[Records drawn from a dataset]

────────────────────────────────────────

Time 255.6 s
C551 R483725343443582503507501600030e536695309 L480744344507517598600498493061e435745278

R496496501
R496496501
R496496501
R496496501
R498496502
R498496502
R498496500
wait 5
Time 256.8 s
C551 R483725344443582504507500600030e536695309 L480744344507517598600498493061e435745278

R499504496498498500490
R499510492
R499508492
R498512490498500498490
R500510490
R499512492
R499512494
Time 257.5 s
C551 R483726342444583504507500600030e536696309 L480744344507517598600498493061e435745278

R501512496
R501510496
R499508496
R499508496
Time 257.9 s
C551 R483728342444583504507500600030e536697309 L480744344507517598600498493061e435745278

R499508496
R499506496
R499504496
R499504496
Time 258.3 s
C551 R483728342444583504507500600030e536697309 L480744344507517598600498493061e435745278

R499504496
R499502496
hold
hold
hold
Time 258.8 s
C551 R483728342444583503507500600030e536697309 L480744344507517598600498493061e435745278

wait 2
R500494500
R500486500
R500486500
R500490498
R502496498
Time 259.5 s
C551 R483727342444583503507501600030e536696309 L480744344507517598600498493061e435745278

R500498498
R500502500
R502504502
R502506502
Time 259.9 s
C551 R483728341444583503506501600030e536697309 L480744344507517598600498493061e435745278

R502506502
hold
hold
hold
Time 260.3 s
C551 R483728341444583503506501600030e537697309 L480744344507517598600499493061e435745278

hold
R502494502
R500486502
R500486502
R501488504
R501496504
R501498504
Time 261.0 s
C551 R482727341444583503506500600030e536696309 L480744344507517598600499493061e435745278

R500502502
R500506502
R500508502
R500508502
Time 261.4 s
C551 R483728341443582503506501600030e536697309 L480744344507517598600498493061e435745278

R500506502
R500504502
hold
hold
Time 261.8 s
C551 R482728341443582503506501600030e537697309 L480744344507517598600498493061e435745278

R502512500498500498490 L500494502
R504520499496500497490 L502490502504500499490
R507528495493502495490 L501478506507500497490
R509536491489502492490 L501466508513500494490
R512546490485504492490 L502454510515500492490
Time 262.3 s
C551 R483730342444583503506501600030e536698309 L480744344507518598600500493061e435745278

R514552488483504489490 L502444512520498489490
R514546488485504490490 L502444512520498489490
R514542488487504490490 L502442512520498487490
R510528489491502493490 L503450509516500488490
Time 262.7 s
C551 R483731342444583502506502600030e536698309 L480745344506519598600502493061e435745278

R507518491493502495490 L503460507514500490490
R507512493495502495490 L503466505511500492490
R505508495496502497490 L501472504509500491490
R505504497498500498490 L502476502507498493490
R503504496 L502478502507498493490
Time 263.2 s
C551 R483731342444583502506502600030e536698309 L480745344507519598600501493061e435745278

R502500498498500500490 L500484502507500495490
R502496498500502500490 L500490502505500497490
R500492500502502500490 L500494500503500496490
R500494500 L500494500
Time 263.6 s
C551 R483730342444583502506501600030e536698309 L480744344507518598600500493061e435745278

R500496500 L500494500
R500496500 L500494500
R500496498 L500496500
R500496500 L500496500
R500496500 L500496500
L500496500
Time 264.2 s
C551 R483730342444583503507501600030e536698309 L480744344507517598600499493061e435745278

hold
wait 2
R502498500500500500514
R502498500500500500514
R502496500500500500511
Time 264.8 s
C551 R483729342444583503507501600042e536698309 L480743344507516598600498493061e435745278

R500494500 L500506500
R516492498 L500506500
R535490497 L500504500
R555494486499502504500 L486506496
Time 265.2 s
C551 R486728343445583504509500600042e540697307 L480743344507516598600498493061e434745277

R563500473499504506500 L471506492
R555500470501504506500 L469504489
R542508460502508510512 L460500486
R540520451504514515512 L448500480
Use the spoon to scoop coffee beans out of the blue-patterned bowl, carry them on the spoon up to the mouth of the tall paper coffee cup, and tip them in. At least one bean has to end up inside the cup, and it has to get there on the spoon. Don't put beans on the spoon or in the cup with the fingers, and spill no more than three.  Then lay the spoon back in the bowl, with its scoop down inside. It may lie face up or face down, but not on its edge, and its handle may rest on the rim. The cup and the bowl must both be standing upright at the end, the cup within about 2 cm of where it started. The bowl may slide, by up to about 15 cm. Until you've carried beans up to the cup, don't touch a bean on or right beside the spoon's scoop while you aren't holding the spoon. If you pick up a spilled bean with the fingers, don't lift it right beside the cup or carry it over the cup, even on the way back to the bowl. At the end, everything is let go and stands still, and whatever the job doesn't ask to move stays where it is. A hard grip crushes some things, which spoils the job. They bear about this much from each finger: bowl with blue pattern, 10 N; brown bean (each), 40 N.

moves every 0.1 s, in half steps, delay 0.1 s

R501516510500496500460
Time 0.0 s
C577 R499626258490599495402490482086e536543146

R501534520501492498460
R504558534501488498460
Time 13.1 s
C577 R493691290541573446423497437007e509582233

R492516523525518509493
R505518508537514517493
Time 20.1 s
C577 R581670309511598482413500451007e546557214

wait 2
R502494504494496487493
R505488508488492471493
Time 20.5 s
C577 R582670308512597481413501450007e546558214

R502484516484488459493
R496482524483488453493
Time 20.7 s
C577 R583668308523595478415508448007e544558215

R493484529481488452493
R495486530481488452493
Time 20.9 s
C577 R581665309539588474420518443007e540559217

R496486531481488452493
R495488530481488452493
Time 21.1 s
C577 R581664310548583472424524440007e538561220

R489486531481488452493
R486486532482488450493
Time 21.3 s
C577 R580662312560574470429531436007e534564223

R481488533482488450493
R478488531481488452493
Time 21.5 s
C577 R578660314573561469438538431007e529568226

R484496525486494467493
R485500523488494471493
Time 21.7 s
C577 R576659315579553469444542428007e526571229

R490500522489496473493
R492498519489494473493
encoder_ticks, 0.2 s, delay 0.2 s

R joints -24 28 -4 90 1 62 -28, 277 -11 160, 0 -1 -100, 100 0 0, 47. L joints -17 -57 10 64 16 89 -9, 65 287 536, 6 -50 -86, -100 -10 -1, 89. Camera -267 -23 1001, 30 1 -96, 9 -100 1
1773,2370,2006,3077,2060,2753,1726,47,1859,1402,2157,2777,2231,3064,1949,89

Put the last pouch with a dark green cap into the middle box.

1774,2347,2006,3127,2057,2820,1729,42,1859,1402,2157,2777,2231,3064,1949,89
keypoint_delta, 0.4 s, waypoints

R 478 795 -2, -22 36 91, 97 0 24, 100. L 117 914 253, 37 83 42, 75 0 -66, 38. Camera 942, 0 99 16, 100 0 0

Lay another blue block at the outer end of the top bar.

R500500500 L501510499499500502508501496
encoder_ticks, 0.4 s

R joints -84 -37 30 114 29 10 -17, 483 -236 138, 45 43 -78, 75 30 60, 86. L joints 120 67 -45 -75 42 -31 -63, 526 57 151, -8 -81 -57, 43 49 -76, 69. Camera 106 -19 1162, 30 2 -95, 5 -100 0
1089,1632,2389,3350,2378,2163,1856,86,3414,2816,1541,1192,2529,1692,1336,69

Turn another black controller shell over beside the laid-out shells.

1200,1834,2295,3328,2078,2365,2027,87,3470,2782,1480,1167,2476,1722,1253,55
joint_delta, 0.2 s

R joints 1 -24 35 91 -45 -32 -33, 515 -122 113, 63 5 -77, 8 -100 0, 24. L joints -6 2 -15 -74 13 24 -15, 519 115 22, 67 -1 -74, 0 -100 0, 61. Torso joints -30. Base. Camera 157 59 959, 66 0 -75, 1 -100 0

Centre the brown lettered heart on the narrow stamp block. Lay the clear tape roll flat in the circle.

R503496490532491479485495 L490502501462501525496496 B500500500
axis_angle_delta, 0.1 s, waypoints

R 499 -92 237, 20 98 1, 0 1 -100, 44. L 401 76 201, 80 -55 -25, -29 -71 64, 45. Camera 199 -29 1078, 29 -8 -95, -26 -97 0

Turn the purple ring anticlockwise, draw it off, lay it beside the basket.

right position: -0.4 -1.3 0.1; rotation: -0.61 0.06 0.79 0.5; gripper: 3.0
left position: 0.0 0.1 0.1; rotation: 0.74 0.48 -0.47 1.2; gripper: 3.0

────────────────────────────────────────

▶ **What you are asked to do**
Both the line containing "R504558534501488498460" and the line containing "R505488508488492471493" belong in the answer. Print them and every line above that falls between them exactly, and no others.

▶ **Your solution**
R504558534501488498460
Time 13.1 s
C577 R493691290541573446423497437007e509582233

R492516523525518509493
R505518508537514517493
Time 20.1 s
C577 R581670309511598482413500451007e546557214

wait 2
R502494504494496487493
R505488508488492471493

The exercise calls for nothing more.